I am currently looking into the Maximum Likelihood Estimate (MLE) for the mean $\mu$ and $\sigma^2$ of a Gaussian distribution $\mathcal{N}(\mu, \sigma^2)$ for a given set of samples
$$\left\{x_i \ \vert\ x_i \in \mathbb{R}, i = 1, \ldots, n \right\}.$$
The MLE is given by
\begin{align*}
\mu^* &= \frac{1}{n} \sum_{i=1}^n x_i \\
\sigma^{2^*} &= \frac{1}{n} \sum_{i=1}^n (x_i – \mu^*)^2
\end{align*}
and is indeed the global maximizer, as shown in this thread. It is however easy to show that jointly maximizing the likelihood w.r.t. $\mu$ and $\sigma^2$ is non-concave, as done in this thread. More precisely, this thread looks at the equal objective of minimizing the negative log-likelihood and it shows that the negative log-likelihood is non-convex.

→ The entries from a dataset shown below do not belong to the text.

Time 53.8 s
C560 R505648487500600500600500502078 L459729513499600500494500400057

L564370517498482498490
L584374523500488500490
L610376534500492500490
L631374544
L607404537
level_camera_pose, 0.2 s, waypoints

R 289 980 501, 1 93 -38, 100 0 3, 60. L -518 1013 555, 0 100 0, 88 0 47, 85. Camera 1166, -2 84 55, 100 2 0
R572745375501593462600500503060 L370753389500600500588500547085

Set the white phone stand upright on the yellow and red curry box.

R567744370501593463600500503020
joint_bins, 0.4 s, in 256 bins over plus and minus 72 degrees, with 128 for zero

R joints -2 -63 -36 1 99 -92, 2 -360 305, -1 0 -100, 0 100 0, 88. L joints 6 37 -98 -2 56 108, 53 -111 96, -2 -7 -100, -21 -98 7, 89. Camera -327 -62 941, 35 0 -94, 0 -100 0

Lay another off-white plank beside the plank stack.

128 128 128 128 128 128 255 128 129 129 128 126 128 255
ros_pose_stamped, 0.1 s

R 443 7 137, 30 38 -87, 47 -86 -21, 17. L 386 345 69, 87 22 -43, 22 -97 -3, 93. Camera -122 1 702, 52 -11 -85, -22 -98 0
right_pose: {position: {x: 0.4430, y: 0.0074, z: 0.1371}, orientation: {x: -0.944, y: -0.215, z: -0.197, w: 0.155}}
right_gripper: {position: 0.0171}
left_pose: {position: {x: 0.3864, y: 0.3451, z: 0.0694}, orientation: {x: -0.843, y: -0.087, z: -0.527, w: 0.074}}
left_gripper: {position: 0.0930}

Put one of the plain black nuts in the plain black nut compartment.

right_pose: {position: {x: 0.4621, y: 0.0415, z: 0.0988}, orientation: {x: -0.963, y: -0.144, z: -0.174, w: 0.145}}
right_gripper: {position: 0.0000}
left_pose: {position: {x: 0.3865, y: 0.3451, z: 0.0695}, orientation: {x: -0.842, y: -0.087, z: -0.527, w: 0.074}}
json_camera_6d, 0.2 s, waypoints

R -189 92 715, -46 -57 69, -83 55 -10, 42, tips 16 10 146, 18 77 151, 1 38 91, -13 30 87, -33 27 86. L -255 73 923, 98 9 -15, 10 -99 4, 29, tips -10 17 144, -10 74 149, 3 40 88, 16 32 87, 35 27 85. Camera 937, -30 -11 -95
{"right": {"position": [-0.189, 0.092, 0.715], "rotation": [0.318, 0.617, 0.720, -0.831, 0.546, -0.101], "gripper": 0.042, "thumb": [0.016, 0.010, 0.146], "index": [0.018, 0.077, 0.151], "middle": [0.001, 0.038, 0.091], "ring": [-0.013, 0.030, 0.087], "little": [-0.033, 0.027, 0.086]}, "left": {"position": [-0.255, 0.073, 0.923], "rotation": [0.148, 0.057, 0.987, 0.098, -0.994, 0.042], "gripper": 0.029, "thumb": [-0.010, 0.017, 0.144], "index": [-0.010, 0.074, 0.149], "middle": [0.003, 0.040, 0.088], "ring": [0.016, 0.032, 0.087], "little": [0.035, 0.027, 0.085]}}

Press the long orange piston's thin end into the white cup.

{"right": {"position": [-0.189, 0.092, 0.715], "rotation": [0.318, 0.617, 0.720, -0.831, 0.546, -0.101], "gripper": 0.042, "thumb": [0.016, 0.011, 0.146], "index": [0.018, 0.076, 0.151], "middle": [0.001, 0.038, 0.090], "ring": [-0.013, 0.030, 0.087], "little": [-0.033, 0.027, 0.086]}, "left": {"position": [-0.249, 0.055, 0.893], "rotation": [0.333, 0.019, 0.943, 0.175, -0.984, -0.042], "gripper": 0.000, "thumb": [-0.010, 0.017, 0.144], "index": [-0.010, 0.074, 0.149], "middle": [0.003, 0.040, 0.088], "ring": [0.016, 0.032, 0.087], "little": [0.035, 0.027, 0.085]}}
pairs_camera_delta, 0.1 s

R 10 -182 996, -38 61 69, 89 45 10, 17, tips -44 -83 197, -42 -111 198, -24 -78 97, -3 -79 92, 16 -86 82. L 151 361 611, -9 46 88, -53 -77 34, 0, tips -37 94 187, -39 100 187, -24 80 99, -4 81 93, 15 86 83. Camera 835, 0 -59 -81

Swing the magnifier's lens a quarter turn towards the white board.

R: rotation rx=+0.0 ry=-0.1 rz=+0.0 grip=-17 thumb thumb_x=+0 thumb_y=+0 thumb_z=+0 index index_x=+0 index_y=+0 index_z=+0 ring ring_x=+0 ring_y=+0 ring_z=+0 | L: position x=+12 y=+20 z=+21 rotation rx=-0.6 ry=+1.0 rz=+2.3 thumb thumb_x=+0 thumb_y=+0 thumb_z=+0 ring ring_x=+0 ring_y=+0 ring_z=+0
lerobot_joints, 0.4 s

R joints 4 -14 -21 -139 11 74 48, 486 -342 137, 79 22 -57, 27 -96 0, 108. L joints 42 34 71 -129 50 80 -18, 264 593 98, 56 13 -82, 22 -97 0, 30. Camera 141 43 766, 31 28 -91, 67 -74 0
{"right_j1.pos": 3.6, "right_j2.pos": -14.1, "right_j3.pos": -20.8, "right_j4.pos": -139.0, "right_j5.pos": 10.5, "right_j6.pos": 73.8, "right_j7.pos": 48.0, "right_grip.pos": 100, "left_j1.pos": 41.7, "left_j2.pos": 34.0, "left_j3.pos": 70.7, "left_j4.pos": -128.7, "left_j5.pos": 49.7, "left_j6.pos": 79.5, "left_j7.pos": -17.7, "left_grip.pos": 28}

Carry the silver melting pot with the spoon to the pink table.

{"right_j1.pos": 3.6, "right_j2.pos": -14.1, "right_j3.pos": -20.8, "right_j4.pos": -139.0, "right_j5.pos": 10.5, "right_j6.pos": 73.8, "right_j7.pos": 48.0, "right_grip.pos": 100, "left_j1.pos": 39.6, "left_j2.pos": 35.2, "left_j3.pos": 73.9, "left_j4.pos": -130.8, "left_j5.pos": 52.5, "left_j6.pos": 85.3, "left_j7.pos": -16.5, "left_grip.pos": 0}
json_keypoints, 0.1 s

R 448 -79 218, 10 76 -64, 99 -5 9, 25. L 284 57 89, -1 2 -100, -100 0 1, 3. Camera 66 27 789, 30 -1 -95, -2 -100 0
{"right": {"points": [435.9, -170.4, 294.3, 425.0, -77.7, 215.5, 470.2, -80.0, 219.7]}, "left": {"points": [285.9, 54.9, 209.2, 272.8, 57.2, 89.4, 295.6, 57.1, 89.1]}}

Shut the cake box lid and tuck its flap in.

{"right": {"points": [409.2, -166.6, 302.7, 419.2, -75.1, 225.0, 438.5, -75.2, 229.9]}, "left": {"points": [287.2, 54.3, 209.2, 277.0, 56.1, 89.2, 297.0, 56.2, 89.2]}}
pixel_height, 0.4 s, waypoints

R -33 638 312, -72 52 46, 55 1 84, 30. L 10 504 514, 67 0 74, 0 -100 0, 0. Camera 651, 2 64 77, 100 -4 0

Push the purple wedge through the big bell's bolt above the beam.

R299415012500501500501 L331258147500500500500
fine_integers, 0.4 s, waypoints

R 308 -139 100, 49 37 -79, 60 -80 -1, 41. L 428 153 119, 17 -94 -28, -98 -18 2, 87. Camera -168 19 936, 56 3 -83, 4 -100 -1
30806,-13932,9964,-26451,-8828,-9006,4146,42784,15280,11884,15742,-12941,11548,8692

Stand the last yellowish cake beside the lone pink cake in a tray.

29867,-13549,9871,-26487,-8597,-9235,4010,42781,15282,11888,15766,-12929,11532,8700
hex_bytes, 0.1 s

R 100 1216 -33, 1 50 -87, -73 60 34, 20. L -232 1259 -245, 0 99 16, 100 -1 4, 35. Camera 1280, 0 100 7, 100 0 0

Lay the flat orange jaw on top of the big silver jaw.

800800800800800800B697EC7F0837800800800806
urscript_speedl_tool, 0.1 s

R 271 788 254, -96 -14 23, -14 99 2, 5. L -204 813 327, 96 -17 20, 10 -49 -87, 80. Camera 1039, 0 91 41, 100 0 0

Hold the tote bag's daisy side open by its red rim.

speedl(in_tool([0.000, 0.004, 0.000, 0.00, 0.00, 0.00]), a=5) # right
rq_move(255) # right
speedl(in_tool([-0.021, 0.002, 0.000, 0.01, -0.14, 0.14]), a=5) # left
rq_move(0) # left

I have already shown in the very same thread, that we can find a non-convex set $G$ on which the negative log-likelihood is convex and that contains the MLE.
Now my question: Why are there no other minimizers of the negative log-likelihood outside of the set $G$ that we can find via the condition
$$\nabla_{\mu,\sigma^2} – \log\left(\prod_{i=1}^n \mathcal{N}(x_i \vert \mu, \sigma^2)\right) = 0\quad?$$
More generally, is it possible that a function is non-convex on $\mathbb{R}^n$ but has only one minimizer (or a set of minimizers with the same function value)?
Best Answer
It is key that the (location of the) maximum over $\mu$ does not depend on $\sigma$. For that optimal value of $\mu$, there is again a unique optimal $\sigma$. Therefore, you can just optimize sequentially and you do not need joint concavity.